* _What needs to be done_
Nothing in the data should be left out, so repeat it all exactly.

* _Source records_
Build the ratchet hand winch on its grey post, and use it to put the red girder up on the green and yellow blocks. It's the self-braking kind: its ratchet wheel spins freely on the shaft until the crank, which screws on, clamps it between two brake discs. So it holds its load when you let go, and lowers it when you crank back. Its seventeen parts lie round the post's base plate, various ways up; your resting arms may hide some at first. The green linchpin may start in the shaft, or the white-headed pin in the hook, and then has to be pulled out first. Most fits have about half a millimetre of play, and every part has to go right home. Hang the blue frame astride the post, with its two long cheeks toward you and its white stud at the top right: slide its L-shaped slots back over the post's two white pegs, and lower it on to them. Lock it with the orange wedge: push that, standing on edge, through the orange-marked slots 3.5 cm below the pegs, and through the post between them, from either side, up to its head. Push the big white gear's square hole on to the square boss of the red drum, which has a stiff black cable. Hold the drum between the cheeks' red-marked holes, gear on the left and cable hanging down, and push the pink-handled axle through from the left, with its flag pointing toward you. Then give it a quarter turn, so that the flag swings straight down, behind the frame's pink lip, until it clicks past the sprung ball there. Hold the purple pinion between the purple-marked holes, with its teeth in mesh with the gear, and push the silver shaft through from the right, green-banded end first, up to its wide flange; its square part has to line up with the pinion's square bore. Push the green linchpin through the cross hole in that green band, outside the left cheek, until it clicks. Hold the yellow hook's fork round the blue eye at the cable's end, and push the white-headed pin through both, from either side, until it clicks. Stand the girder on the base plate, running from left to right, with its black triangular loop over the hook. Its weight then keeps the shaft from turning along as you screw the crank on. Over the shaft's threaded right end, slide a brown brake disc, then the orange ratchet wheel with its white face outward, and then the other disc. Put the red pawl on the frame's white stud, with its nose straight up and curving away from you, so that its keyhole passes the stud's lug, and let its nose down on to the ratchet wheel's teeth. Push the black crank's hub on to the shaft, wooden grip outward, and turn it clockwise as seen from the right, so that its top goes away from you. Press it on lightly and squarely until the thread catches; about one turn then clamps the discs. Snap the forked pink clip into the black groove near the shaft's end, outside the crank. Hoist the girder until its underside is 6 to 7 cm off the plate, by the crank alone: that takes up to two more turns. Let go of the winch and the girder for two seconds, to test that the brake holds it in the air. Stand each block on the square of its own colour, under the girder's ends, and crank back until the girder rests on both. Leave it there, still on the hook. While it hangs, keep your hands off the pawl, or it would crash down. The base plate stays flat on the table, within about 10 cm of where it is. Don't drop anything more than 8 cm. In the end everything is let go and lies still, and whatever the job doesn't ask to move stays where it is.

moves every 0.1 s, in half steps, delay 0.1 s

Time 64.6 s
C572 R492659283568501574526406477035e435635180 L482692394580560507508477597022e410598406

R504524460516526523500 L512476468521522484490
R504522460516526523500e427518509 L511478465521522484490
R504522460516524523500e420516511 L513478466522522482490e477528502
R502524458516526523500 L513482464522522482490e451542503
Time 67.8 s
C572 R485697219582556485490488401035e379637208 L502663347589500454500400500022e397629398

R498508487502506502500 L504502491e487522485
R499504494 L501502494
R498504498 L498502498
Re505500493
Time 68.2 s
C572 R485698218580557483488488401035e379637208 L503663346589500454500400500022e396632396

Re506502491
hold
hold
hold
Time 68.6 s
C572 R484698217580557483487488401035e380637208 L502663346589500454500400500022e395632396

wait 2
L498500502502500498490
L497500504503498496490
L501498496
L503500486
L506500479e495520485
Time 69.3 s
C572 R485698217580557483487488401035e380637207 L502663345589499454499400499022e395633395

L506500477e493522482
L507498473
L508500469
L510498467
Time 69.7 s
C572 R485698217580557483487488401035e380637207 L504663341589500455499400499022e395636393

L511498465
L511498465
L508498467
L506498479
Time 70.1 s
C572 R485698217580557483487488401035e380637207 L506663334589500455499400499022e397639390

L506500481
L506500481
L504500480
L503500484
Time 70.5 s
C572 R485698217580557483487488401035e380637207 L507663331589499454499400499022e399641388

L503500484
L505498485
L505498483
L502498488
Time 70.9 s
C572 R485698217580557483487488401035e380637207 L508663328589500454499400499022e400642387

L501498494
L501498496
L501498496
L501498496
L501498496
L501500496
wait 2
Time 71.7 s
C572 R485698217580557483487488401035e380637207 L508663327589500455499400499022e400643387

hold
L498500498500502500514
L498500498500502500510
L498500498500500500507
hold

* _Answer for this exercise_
Build the ratchet hand winch on its grey post, and use it to put the red girder up on the green and yellow blocks. It's the self-braking kind: its ratchet wheel spins freely on the shaft until the crank, which screws on, clamps it between two brake discs. So it holds its load when you let go, and lowers it when you crank back. Its seventeen parts lie round the post's base plate, various ways up; your resting arms may hide some at first. The green linchpin may start in the shaft, or the white-headed pin in the hook, and then has to be pulled out first. Most fits have about half a millimetre of play, and every part has to go right home. Hang the blue frame astride the post, with its two long cheeks toward you and its white stud at the top right: slide its L-shaped slots back over the post's two white pegs, and lower it on to them. Lock it with the orange wedge: push that, standing on edge, through the orange-marked slots 3.5 cm below the pegs, and through the post between them, from either side, up to its head. Push the big white gear's square hole on to the square boss of the red drum, which has a stiff black cable. Hold the drum between the cheeks' red-marked holes, gear on the left and cable hanging down, and push the pink-handled axle through from the left, with its flag pointing toward you. Then give it a quarter turn, so that the flag swings straight down, behind the frame's pink lip, until it clicks past the sprung ball there. Hold the purple pinion between the purple-marked holes, with its teeth in mesh with the gear, and push the silver shaft through from the right, green-banded end first, up to its wide flange; its square part has to line up with the pinion's square bore. Push the green linchpin through the cross hole in that green band, outside the left cheek, until it clicks. Hold the yellow hook's fork round the blue eye at the cable's end, and push the white-headed pin through both, from either side, until it clicks. Stand the girder on the base plate, running from left to right, with its black triangular loop over the hook. Its weight then keeps the shaft from turning along as you screw the crank on. Over the shaft's threaded right end, slide a brown brake disc, then the orange ratchet wheel with its white face outward, and then the other disc. Put the red pawl on the frame's white stud, with its nose straight up and curving away from you, so that its keyhole passes the stud's lug, and let its nose down on to the ratchet wheel's teeth. Push the black crank's hub on to the shaft, wooden grip outward, and turn it clockwise as seen from the right, so that its top goes away from you. Press it on lightly and squarely until the thread catches; about one turn then clamps the discs. Snap the forked pink clip into the black groove near the shaft's end, outside the crank. Hoist the girder until its underside is 6 to 7 cm off the plate, by the crank alone: that takes up to two more turns. Let go of the winch and the girder for two seconds, to test that the brake holds it in the air. Stand each block on the square of its own colour, under the girder's ends, and crank back until the girder rests on both. Leave it there, still on the hook. While it hangs, keep your hands off the pawl, or it would crash down. The base plate stays flat on the table, within about 10 cm of where it is. Don't drop anything more than 8 cm. In the end everything is let go and lies still, and whatever the job doesn't ask to move stays where it is.

moves every 0.1 s, in half steps, delay 0.1 s

Time 64.6 s
C572 R492659283568501574526406477035e435635180 L482692394580560507508477597022e410598406

R504524460516526523500 L512476468521522484490
R504522460516526523500e427518509 L511478465521522484490
R504522460516524523500e420516511 L513478466522522482490e477528502
R502524458516526523500 L513482464522522482490e451542503
Time 67.8 s
C572 R485697219582556485490488401035e379637208 L502663347589500454500400500022e397629398

R498508487502506502500 L504502491e487522485
R499504494 L501502494
R498504498 L498502498
Re505500493
Time 68.2 s
C572 R485698218580557483488488401035e379637208 L503663346589500454500400500022e396632396

Re506502491
hold
hold
hold
Time 68.6 s
C572 R484698217580557483487488401035e380637208 L502663346589500454500400500022e395632396

wait 2
L498500502502500498490
L497500504503498496490
L501498496
L503500486
L506500479e495520485
Time 69.3 s
C572 R485698217580557483487488401035e380637207 L502663345589499454499400499022e395633395

L506500477e493522482
L507498473
L508500469
L510498467
Time 69.7 s
C572 R485698217580557483487488401035e380637207 L504663341589500455499400499022e395636393

L511498465
L511498465
L508498467
L506498479
Time 70.1 s
C572 R485698217580557483487488401035e380637207 L506663334589500455499400499022e397639390

L506500481
L506500481
L504500480
L503500484
Time 70.5 s
C572 R485698217580557483487488401035e380637207 L507663331589499454499400499022e399641388

L503500484
L505498485
L505498483
L502498488
Time 70.9 s
C572 R485698217580557483487488401035e380637207 L508663328589500454499400499022e400642387

L501498494
L501498496
L501498496
L501498496
L501498496
L501500496
wait 2
Time 71.7 s
C572 R485698217580557483487488401035e380637207 L508663327589500455499400499022e400643387

hold
L498500498500502500514
L498500498500502500510
L498500498500500500507
hold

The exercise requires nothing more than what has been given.